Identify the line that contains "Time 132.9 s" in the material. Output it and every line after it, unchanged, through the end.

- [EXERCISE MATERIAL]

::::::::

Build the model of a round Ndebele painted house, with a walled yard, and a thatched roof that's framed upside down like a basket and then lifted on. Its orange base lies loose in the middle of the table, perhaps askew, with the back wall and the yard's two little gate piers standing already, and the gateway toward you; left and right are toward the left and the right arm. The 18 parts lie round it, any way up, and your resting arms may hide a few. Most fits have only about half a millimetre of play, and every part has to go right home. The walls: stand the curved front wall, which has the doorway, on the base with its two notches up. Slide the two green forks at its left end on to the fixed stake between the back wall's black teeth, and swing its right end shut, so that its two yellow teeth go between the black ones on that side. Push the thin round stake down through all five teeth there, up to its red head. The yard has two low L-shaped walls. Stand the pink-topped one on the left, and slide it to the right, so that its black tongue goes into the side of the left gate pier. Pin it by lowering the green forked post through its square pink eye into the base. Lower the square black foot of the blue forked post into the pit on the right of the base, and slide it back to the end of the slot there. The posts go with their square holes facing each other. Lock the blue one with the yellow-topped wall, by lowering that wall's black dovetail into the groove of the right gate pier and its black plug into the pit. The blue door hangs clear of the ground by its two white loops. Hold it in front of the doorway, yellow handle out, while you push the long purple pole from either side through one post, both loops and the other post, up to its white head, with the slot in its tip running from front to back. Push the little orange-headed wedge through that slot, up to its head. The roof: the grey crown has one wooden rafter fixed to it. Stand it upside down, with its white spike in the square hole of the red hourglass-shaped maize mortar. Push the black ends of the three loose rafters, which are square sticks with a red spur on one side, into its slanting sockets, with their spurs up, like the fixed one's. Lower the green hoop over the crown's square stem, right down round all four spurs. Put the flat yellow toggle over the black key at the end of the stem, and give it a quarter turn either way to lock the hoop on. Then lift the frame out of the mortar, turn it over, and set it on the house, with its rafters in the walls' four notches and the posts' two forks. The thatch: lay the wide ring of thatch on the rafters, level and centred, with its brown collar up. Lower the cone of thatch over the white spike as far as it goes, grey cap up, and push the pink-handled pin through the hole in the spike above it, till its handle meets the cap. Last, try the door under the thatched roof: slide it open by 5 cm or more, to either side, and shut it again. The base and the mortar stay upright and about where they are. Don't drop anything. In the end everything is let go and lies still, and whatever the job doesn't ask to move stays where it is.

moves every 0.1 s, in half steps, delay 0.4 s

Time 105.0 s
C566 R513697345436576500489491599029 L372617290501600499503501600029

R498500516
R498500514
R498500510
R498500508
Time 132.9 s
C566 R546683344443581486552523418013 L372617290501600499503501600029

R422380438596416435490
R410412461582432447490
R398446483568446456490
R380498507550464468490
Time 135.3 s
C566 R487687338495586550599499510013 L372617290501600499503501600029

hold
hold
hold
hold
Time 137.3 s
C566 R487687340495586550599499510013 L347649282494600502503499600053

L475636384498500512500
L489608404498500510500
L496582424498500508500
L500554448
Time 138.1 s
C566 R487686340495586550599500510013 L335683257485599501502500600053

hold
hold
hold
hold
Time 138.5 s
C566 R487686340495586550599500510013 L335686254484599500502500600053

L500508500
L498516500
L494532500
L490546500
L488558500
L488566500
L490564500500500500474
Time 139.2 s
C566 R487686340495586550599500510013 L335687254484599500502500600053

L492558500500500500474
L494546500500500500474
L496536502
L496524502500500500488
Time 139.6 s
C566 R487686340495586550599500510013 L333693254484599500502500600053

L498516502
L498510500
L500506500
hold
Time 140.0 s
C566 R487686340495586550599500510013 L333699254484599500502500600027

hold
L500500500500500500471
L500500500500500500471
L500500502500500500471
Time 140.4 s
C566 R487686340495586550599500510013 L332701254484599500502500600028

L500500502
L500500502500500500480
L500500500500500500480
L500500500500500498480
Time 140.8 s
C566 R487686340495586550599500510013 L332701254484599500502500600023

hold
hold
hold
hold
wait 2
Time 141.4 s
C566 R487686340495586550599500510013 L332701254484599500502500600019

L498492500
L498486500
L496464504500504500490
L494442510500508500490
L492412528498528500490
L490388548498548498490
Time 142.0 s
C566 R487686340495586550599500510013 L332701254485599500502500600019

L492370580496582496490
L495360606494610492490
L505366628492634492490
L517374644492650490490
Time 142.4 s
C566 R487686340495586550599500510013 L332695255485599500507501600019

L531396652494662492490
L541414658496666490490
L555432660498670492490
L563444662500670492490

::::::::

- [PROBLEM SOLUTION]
Time 132.9 s
C566 R546683344443581486552523418013 L372617290501600499503501600029

R422380438596416435490
R410412461582432447490
R398446483568446456490
R380498507550464468490
Time 135.3 s
C566 R487687338495586550599499510013 L372617290501600499503501600029

hold
hold
hold
hold
Time 137.3 s
C566 R487687340495586550599499510013 L347649282494600502503499600053

L475636384498500512500
L489608404498500510500
L496582424498500508500
L500554448
Time 138.1 s
C566 R487686340495586550599500510013 L335683257485599501502500600053

hold
hold
hold
hold
Time 138.5 s
C566 R487686340495586550599500510013 L335686254484599500502500600053

L500508500
L498516500
L494532500
L490546500
L488558500
L488566500
L490564500500500500474
Time 139.2 s
C566 R487686340495586550599500510013 L335687254484599500502500600053

L492558500500500500474
L494546500500500500474
L496536502
L496524502500500500488
Time 139.6 s
C566 R487686340495586550599500510013 L333693254484599500502500600053

L498516502
L498510500
L500506500
hold
Time 140.0 s
C566 R487686340495586550599500510013 L333699254484599500502500600027

hold
L500500500500500500471
L500500500500500500471
L500500502500500500471
Time 140.4 s
C566 R487686340495586550599500510013 L332701254484599500502500600028

L500500502
L500500502500500500480
L500500500500500500480
L500500500500500498480
Time 140.8 s
C566 R487686340495586550599500510013 L332701254484599500502500600023

hold
hold
hold
hold
wait 2
Time 141.4 s
C566 R487686340495586550599500510013 L332701254484599500502500600019

L498492500
L498486500
L496464504500504500490
L494442510500508500490
L492412528498528500490
L490388548498548498490
Time 142.0 s
C566 R487686340495586550599500510013 L332701254485599500502500600019

L492370580496582496490
L495360606494610492490
L505366628492634492490
L517374644492650490490
Time 142.4 s
C566 R487686340495586550599500510013 L332695255485599500507501600019

L531396652494662492490
L541414658496666490490
L555432660498670492490
L563444662500670492490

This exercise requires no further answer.